Posted: Fri Dec 09, 2005 11:53 am
by Ambush Commander
Fixed for 4.1

The problem was I was sending data over a latin1 wire when it actually was utf-8. Fixed by executing SET NAMES utf8 right after opening the connection (thus, the _utf8 solution did work, but this is a much stabler way of doing it). Still trying to find the MySQL 4.0 equivalent.

Posted: Fri Dec 09, 2005 12:24 pm
by Ambush Commander
Final Solution

A little known change of behavior that occurred when MySQL 4.0 went 4.1 was how MySQL handles characters that are not in the character set we are operating under.

In 4.0, MySQL was very, very tolerant and would let everything save murder get past it.

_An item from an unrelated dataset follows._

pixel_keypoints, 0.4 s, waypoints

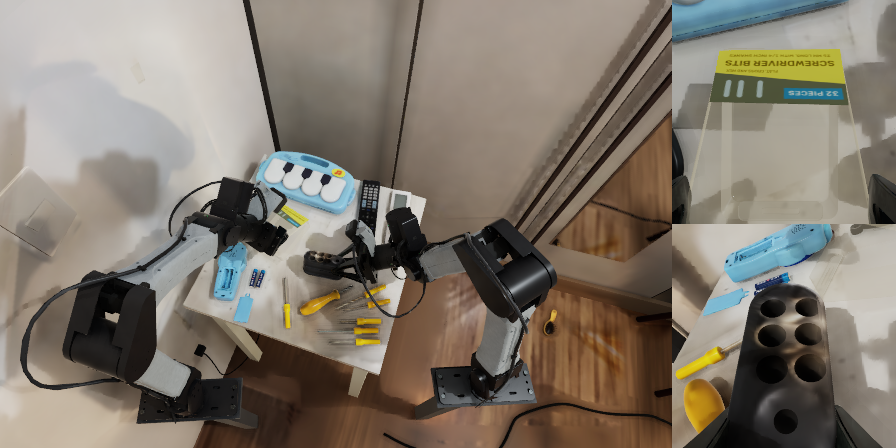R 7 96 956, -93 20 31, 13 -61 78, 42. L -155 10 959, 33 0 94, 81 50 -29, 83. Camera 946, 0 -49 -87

In 4.1, MySQL was a bit more strict. If you said the connection was latin1, and you sent Unicode data that had octets that weren't valid latin1, MySQL would translate them into ?, breaking the Unicode word.

The trick, then, is to change the charset to UTF-8 only when running MySQL 4.1, as this directive 1) doesn't exist and 2) isn't necessary in MySQL 4.0.

The PHP manual trumps the MySQL manual in this aspect: it tells you exactly what has changed exactly on that page, while MySQL you have to do some hunting around: changes aren't that obvious.